The same LUT-based method was also applied to infer mineral abundances from the FTIR spectrum shown in Figure 10. Table 2 also lists the mean mineral abundances within a ~1200 m by ~ 1200 m region around the CE5 landing site, derived from the global lunar mineral maps produced using Kaguya’s Multiband Imager (MI) data (Lemelin et al. 2015, 2016, 2019), as well as the mineral abundances of the CE5 samples previously reported (Cao et al. 2022; Li et al. 2022). The CE5 regolith sample used in this work is the same as that analyzed by Cao et al. (2022), who employed Raman spectroscopy to determine mineral abundances. Their measurement results are in agreement with our retrievals using the FTIR spectrum.

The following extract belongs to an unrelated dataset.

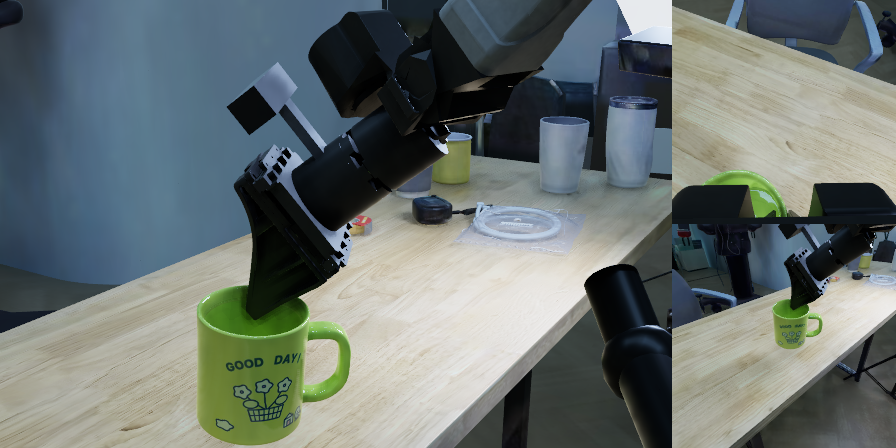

When comparing mineral abundances, the results of Cao et al. (2022) and Li et al. (2022) should be considered as reference values. The unmixing results of the CE5 in situ spectrum should be compared with those of Li et al. (2022) as their data represent the average composition of the CE5 return sample. Our analysis shows that the olivine abundances derived from the LUT-based method in this work and from the spectral unmixing method of Lin et al. (2022) are both significantly higher, more than double the true value reported by Li et al. (2022), while the pyroxene abundances are lower. Our feldspar abundance estimate is also higher than the true value, whereas Lin et al. (2022) report a lower value. When comparing mineral abundances from the unmixing of FTIR spectra of the CE5 sample in this study with Raman measurements by Cao et al. (2022), we observe good agreement for olivine and orthopyroxene (OPX) abundances. However, there is a 10 wt.% discrepancy in the abundances of clinopyroxene (CPX) and feldspar. Since exotic material constitutes only about 5-7% of the CE5 sample (Cao et al. 2022), we conclude that the mineral abundances around the CE5 landing site likely reflect the endmember composition of local mare basalts. Nevertheless, the olivine abundance from the MI data is about twice as high as the true value, while the pyroxene abundance is underestimated. Future studies are needed to address these discrepancies between remote sensing retrievals and laboratory measurements of mineral abundances.

5 Conclusions

We measured the photometric, polarimetric, and spectroscopic properties of the CE5 surface-scooped sample CE5C0600 and compared the results with those from the Apollo and Luna returned samples, in situ measurements, and orbital remote sensing data. The main conclusions are as follows:

1. The CE5 regolith exhibited a strong opposition effect at small phase angles and a pronounced forward-scattering lobe at large phase angles. The reflectance contrast between the minimum and maximum phase angles is comparable to that of Apollo samples measured in the laboratory, but significantly lower than the reflectance observed in situ. The color ratio curves displayed a monotonic increase with phase angle, indicative of typical phase reddening behavior.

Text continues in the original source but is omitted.